Senator Adam Schiff and Representative Laura Friedman have issued a desperate, last-ditch plea to Netflix’s Ted Sarandos and Paramount’s David Ellison, demanding “concrete commitments” to workers. But industry insiders know the truth: the commitments have already been made—to Wall Street. Netflix plans to slash UP TO $3 BILLION in costs, while Paramount’s rival bid promised a bloodbath of $6 BILLION in cuts. These aren’t efficiencies; they are premeditated layoffs targeting the very heart of Los Angeles’s creative economy.
The numbers are a HORROR SHOW: 42,000 jobs already vaporized between 2022 and 2024. Film activity plummeting over 13% in a single year. The lawmakers warn that 680,000 jobs and a $115 billion economic engine hang in the balance. Yet, behind closed doors, CEOs are smugly promising that destroying these iconic studios is somehow “great for consumers” and “pro-competitive.” This is the GASLIGHTING of an entire industry.

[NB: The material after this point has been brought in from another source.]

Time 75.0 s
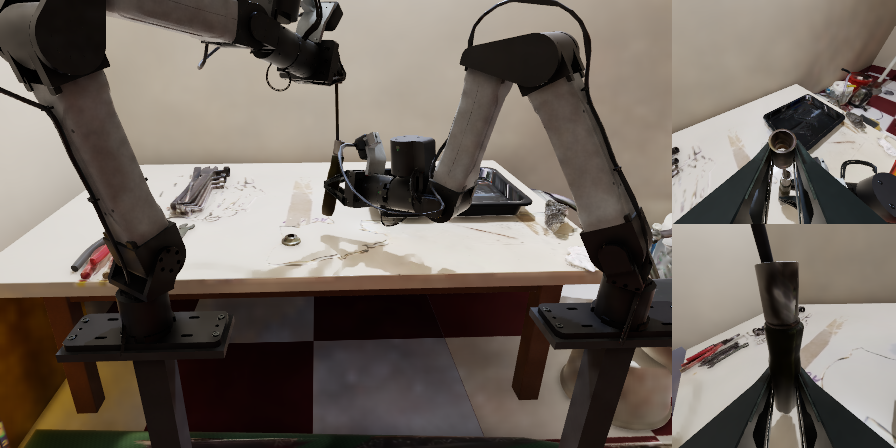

Worse, the “bipartisan legislation” touted as a salvation—a federal film tax credit—is a hollow band-aid on a gaping wound. It’s a taxpayer-funded handout designed to clean up the carnage that these streaming titans are hell-bent on creating. The hearing in Washington was a FARCE, a staged performance where CEOs paid lip service to job creation while their spreadsheets plotted mass unemployment.
The brutal reality is that Hollywood, as we know it, is being dismantled and sold for parts by unaccountable billionaires. One question remains: when the final cut is made, will there be anything left of Tinseltown but a haunting, empty backlot?